All results are reported as mean and the error calculated as standard deviation (S.D.) or standard error of the mean (S.E.M). Data are considered to be statistically significant when p < 0.05 by two-tailed Student’s T test. In Fig. 4, asterisks denote statistical significance as calculated by Student’s T test (* p < 0.05; **p < 0.01; ***p < 0.001).
Proximity analysis
HeLa M2 cells expressing ORFeus for 24 hrs were plated on fibronectin treated chamber-slides, treated with 0.1 µg/ml doxycycline, fixed and stained using JH74 rabbit primary antibody against ORF1p, Alexa 647 conjugated anti-rabbit secondary antibody and DAPI as described in the method section. Images were collected with the Arrayscan VTI system and cell positions within each slide obtained using the Compartmental Analysis Bioapplication. To quantify if cells with nuclear ORF1 are significantly closer to each other compared to random cells, we first calculated the shortest distance for each nuclear ORF1 cell to another nuclear ORF1 cell. Next, we randomly and repeatedly (n=1000) select the same number of cells as there are nuclear ORF1 cells and obtain the distribution of distances that correspond to random localization of non-nuclear ORF1 cells. We used the random distribution to calculate the p-value and a false discovery rate (FDR). Finally, we compared the distribution of distances for nuclear ORF1 cells that are significantly closer to each other (p-value=0.1) with the distribution of a random sample that did not express nuclear ORF1 using a Wilcoxon rank sum test.

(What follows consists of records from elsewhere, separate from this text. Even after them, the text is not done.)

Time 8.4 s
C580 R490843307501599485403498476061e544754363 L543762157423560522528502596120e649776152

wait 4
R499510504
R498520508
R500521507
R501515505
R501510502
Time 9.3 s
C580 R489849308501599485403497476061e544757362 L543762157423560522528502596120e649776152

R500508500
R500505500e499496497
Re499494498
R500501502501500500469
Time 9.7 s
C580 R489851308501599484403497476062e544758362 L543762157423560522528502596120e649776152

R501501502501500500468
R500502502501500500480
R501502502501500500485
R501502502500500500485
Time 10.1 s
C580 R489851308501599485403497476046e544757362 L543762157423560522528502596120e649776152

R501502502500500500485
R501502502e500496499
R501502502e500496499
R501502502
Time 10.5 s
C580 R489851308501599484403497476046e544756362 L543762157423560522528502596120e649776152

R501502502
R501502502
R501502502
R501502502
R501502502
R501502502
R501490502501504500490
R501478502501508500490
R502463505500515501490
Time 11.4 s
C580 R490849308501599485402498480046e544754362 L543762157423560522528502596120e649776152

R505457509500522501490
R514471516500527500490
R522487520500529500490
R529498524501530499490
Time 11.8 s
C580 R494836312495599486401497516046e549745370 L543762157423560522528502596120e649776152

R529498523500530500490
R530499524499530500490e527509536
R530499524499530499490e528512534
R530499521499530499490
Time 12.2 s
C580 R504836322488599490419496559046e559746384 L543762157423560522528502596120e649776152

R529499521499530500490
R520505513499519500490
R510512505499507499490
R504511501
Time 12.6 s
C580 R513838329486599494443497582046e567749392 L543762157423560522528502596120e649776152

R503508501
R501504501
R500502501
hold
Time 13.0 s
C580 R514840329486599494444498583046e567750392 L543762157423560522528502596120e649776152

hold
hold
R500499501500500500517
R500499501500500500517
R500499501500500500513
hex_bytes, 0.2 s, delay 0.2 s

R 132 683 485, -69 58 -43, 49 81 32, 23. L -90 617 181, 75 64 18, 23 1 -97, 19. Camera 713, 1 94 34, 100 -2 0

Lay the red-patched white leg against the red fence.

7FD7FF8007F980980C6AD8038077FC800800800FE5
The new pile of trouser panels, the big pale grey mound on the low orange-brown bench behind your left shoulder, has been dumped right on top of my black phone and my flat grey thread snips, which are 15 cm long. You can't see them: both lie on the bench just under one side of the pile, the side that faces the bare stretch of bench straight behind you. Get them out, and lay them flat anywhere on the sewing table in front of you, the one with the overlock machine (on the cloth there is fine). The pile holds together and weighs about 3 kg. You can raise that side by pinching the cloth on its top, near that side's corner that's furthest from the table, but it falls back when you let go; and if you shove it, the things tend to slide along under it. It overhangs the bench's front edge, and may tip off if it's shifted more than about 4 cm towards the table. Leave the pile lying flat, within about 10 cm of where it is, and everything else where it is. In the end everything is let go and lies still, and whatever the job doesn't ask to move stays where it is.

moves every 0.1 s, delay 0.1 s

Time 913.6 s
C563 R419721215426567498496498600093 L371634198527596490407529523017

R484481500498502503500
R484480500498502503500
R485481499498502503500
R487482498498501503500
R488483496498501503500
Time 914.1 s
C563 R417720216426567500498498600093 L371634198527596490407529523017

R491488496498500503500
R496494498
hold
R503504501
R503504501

DATA AND SOFTWARE AVAILABILITY
Mass spectrometry data for ORF2p and V5-PCNA sequential IP presented in Fig. 7 have been deposited in MassIVE archive under submission number MSV000081124 and in Proteome Xchange archive under submission number PXD006628.
ACKNOWLEDGMENTS
This work was supported by NIH grant P50GM107632 to J.D.B. The cytometry and cell sorting, High Throughput Biology (HTB) and Proteomic cores are partially supported by Laura and Isaac Perlmutter Cancer Center Support Grant, (NIH/NCI P30CA16087) and NYSTEM Contract C026719 (HTB core) and NIH/ORIP 1S10OD010582 grant (proteomic core). We thank Gregory Brittingham and Dr. Liam Holt for their help in collecting confocal images and movies.